Subsequently, the Council assesses the extent to which the aforementioned aims that were considered legitimate in concreto justify the litigious ban. With regard to the first aim, the Council holds that the defendant does not prove nor claim that there was problematic behavior in the educational institution concerned that would entail disruption of the order in the school. As for the aim of neutrality, the Council first notices the shift in neutrality perspective of the Board. Traditionally considering the wearing of religious insignia by students in principle compatible with the idea of active pluralism, the Board used to be averse to a general repressive measure and left it up to the autonomy of schools to act if need be. The Council describes the rather sudden introduction of a collective ban after years of tolerance as a reversal to a notion of neutrality that limits rather than condones the freedom of religion of students. Whilst the Council acknowledges the need for the societal context to be taken into account, it underlines that the context had not changed over the years and had always been dealt with through case-by-case measures, potentially including a ban in the entire school in cases of significant peer pressure. For the Council, the generalized ban therefore, comes out of the blue, and is insufficiently supported by concrete facts and examples. Half of the schools of the GO! Flemish Community Education already upheld a ban at the time the Board adopted the general one, which therefore became void for these schools. As for the other half, the Council considers the defendants’ one-sided reliance on the situation in merely two schools in Antwerp an insufficient justification for the aforesaid reversal to a drastically generalizing ban.

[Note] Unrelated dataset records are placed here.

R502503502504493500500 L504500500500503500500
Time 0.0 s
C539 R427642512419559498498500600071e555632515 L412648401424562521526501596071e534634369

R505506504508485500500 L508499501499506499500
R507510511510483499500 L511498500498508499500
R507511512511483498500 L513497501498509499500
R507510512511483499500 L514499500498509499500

The defendants’ arguments remain too hypothetical for the Council, and do not attest to peer pressure or other elements that would threaten the neutrality in the educational setting. The actual need for an all-encompassing ban is therefore left unascertained. The Council accordingly concludes that “Taking into account the proportionality requirement, a justification is all the more necessary as the litigious ban might lead to a denial of access to education for students for the sole reason that they exercise a fundamental right, without it being adequately demonstrated that they disrupt the public order or endanger the rights and freedoms of others”(§53) and proceeds to the annulment of the individual school regulations under scrutiny.

The way ahead: isolated cases or general conclusions?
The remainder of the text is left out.